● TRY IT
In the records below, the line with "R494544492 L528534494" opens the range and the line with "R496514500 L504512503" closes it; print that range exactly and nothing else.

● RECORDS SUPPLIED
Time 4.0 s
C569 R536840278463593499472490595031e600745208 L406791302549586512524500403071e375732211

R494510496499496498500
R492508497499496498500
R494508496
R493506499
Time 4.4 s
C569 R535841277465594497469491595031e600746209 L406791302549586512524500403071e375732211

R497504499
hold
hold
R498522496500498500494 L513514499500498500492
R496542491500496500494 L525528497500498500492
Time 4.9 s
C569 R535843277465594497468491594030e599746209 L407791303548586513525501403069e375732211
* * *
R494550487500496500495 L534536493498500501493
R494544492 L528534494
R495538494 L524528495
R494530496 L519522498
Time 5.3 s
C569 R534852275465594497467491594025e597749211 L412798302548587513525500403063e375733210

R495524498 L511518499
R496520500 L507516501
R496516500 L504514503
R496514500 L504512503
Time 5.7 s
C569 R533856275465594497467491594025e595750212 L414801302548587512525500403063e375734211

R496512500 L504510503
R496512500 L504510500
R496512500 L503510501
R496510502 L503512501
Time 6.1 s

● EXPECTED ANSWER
R494544492 L528534494
R495538494 L524528495
R494530496 L519522498
Time 5.3 s
C569 R534852275465594497467491594025e597749211 L412798302548587513525500403063e375733210

R495524498 L511518499
R496520500 L507516501
R496516500 L504514503
R496514500 L504512503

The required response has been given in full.